Of course, the first step in recovery is admitting I have a problem, so: Hi, my name is Alexa, and I’m full of shit. This Substack, among other things, is my rehab. My attempt to detox from outside expectations, real or imagined. Even if it also qualifies as a wellness expense, I suppose...?

But I’m getting ahead of myself. Back to those diaries…
In leafing through them, I cringe at the posturing, and how I seemed to polish every word. It’s like I was writing for an audience seated in the VIP section of my mind, ready to pounce if things weren’t presented just-so. Almost as if I was terrified somebody would read every line (you know, before I posted it online all these years later) and then punish me for being bad or weird or whatever.
Born of Frustration
I guess some of that fear makes sense in the context of my childhood. I was the emotional one, frequently criticized for crying without cause and failing to be happy enough, grateful enough, ambitious enough. I was almost always doing something wrong, intentional or not, and then paying the price. (Who remembers getting smacked with belts or hairbrushes, or getting their mouth washed out with soap? Mine was clean as a fucking whistle, thanks be to Irish Spring.)

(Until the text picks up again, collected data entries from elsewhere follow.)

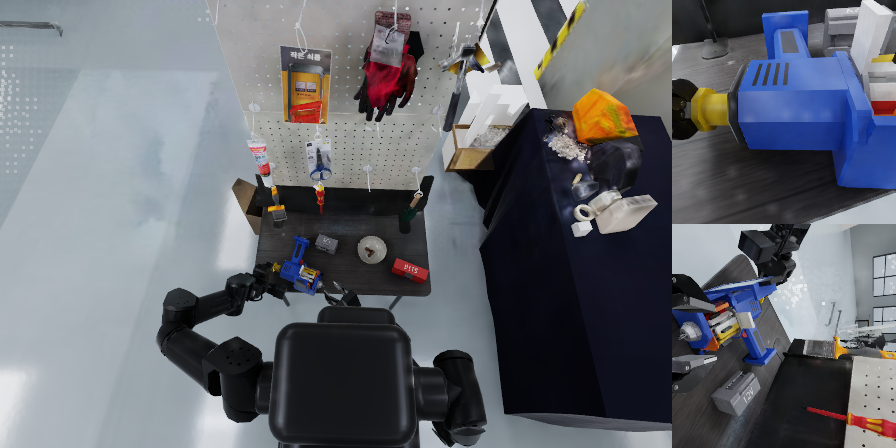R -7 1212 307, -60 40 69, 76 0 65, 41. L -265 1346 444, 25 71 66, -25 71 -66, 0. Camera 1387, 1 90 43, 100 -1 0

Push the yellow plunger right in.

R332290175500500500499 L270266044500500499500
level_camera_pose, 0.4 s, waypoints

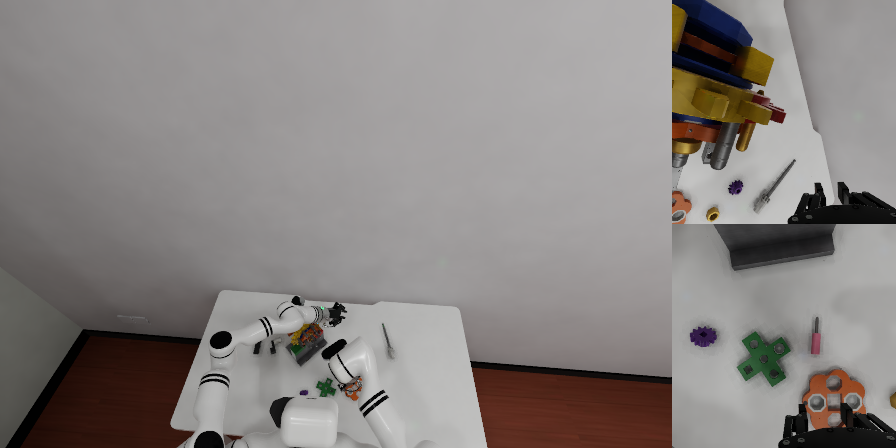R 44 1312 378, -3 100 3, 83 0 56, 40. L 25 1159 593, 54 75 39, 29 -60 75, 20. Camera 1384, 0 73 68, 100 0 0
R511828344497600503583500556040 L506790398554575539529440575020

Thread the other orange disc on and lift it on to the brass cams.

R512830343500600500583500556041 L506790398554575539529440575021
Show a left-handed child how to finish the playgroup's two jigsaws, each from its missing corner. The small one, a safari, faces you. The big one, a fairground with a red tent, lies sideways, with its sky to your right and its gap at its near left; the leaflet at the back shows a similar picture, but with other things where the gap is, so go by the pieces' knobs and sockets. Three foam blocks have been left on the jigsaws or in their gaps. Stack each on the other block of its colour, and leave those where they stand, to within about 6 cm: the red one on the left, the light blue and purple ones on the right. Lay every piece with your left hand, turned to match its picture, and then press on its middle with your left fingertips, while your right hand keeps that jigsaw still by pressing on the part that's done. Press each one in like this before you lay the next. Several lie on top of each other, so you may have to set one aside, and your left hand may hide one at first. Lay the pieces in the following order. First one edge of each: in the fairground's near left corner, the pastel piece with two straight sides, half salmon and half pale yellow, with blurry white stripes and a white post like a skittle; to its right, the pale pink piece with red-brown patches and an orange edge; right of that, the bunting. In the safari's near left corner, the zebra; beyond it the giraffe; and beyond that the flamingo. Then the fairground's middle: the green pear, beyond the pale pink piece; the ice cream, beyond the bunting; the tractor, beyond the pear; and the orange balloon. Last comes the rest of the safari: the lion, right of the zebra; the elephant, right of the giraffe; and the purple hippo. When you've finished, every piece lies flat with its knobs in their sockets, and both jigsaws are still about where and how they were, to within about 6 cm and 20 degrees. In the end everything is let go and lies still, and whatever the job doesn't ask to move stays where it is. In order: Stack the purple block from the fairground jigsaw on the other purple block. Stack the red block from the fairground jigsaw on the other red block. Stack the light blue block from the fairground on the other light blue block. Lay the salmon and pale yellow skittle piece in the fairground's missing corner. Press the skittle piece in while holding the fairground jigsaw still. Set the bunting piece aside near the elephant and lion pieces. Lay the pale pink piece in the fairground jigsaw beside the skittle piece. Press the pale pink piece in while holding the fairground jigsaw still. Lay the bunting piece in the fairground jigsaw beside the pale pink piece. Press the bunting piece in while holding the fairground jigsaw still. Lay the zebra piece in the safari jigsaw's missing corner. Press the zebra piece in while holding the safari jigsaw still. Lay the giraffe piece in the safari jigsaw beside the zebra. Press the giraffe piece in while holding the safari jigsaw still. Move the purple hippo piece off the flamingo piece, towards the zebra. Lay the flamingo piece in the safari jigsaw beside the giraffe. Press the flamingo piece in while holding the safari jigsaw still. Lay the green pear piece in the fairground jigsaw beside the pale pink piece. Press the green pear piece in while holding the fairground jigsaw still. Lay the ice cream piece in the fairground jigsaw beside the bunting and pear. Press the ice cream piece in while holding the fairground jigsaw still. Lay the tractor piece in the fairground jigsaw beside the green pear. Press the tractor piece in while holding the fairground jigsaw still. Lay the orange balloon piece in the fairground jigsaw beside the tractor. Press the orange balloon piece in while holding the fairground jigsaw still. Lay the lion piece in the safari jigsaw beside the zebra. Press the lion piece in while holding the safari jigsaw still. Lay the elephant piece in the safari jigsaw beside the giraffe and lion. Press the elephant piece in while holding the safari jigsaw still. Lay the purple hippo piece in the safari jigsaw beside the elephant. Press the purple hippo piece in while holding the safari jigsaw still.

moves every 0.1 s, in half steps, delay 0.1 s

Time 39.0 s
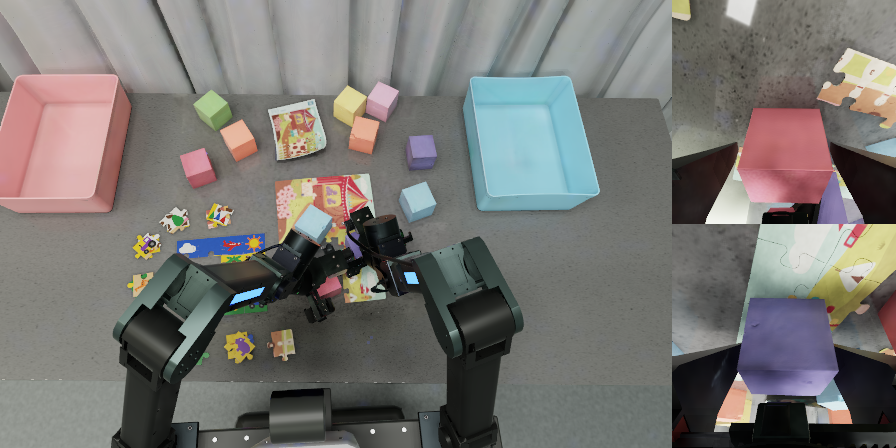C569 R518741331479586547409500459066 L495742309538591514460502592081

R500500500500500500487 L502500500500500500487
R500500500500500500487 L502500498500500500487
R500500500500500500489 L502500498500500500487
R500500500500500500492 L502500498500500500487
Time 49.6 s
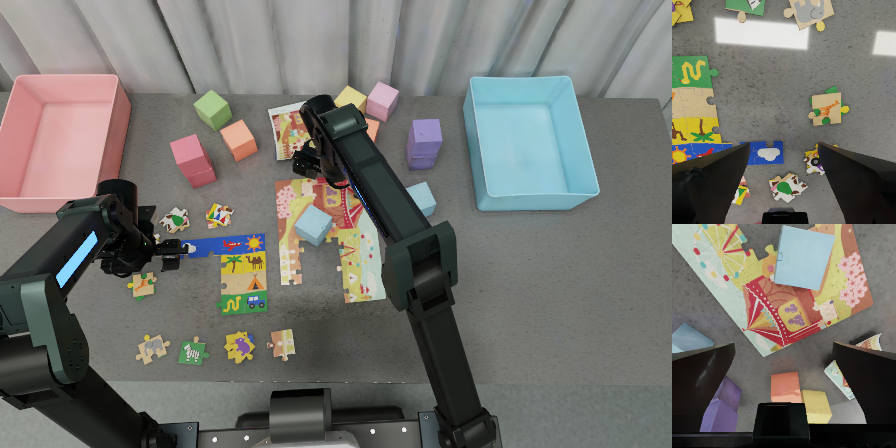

It probably didn’t help that my family often told me I was adopted. Of course they were only kidding, but I half expected some dark secret to be revealed when I took a DNA test not long ago. (Truth Hurts? I was 100 percent that bitch.)
Bottom line: I struggled to fit in.
I have such clear memories of sitting around the white tulip table at dinnertime, practicing clever quips in my head. If I appeared smart or elicited a laugh, maybe I’d feel like a true member of the tribe (so to speak). While the news played on our tiny TV, I would furrow my brow and nod in agreement as my parents discussed war in the middle east and how the president was fucking everything up (amazing how times have changed).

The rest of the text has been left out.